Todo lo anterior no es sino el reflejo de una ausencia de cultura evaluadora, rasgo muy propio de países latinos como el nuestro, donde otorgamos más relevancia a la forma que al fondo. Así, nos preocupa más el cumplimiento de la legalidad formal en el gasto que conocer si dicho gasto está siendo eficiente y eficaz, en el sentido de que cumple los objetivos para los que se programó. Al tiempo, tanto los responsables políticos como los gestores públicos muestran resistencia a ser evaluados, a que se conozca si su diseño y ejecución del gasto está siendo útil social y económicamente. A nuestro juicio, el Gobierno que surja de la próxima legislatura debería hacer frente a este problema endémico de nuestras finanzas públicas como una de sus prioridades.
Para ello será necesario que acometa reformas normativas y de carácter institucional, incluyendo la función evaluadora en el ciclo presupuestario y atribuyéndosela a los órganos internos de intervención y al propio Tribunal de Cuentas. Es cierto que tales órganos no disponen ahora mismo de las capacidades técnicas para la realización de las evaluaciones más complejas, pero no lo es menos que existen otras instituciones dentro del Estado –del propio Ministerio de Hacienda– que sí cuentan con tales habilidades y se encuentran infrautilizadas, como es el caso del Instituto de Estudios Fiscales, que ha realizado una magnífica labor en la evaluación de los fondos comunitarios que antes mencionábamos. La colaboración administrativa, por tanto, resuelve estos problemas.

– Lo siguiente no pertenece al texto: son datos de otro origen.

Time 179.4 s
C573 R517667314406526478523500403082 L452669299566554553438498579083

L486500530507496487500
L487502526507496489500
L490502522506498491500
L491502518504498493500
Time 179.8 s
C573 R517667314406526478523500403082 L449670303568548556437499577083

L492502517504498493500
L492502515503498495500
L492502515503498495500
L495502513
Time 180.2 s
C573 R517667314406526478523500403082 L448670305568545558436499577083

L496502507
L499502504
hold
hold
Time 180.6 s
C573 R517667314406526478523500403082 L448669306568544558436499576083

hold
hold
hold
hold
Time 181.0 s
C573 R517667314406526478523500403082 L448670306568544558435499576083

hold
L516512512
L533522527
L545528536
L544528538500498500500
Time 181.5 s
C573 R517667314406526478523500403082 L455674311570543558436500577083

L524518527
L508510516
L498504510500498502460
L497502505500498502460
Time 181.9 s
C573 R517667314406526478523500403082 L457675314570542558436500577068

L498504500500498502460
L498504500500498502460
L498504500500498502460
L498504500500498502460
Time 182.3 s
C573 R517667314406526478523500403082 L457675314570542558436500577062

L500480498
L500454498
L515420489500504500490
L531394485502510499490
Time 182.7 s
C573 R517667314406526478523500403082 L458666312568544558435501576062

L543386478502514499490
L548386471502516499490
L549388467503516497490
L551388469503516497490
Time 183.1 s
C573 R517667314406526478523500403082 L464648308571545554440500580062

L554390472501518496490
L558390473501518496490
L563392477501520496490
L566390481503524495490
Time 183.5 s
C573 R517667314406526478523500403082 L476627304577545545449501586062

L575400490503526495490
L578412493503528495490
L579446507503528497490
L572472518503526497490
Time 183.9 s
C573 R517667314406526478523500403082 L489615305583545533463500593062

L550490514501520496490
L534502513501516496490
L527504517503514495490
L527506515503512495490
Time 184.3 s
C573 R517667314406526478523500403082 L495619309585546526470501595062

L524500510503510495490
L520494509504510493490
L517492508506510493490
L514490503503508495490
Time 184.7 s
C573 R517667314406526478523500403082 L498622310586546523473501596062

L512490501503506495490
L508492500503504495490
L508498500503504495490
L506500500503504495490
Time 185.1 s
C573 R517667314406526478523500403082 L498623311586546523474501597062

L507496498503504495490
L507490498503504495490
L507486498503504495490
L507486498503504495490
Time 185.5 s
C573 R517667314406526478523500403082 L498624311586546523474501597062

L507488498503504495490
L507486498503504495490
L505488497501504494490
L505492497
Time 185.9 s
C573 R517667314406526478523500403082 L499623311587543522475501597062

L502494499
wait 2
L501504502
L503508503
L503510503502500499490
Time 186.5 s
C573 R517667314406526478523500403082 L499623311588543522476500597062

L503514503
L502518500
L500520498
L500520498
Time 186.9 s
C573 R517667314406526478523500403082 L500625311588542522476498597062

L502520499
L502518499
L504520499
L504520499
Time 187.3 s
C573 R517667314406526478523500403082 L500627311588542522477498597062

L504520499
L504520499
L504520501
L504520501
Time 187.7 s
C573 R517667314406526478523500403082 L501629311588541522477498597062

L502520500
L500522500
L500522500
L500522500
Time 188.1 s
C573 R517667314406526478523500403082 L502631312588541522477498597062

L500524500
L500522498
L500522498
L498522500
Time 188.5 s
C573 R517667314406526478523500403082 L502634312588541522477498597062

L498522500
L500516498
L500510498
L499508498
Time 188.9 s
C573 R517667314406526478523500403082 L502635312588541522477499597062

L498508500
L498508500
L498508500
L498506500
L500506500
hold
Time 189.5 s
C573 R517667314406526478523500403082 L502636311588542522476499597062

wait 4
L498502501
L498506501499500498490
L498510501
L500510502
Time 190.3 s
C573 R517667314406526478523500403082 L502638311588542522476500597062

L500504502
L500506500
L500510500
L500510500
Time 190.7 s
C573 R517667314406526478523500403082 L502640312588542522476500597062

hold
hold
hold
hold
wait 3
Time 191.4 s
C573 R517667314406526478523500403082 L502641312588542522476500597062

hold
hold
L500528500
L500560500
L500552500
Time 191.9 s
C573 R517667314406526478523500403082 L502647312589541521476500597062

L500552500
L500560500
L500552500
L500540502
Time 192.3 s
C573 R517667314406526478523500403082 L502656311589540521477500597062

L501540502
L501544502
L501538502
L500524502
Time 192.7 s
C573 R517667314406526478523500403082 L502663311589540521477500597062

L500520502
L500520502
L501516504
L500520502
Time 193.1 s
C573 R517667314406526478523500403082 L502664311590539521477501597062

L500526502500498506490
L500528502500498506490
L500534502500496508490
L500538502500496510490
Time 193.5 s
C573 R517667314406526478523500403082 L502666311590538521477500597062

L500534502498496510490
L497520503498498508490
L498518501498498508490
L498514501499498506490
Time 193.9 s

Si no se abordan estas tareas, seguimos corriendo el riesgo de que se acometan infraestructuras que carecen de demanda, de que se pongan en marcha programas de gasto ineficaces o duplicados y, en definitiva, de que no se realice el mejor uso de los recursos públicos. Y, lo que es peor, que todo ello ocurra de forma silenciosa y sin conocimiento por parte de los ciudadanos que sostienen el gasto público, salvo en los supuestos más patológicos y escandalosos.
Jesús Rodríguez Márquez es socio F&J Martín Abogados. Profesor titular de Derecho Financiero y Tributario.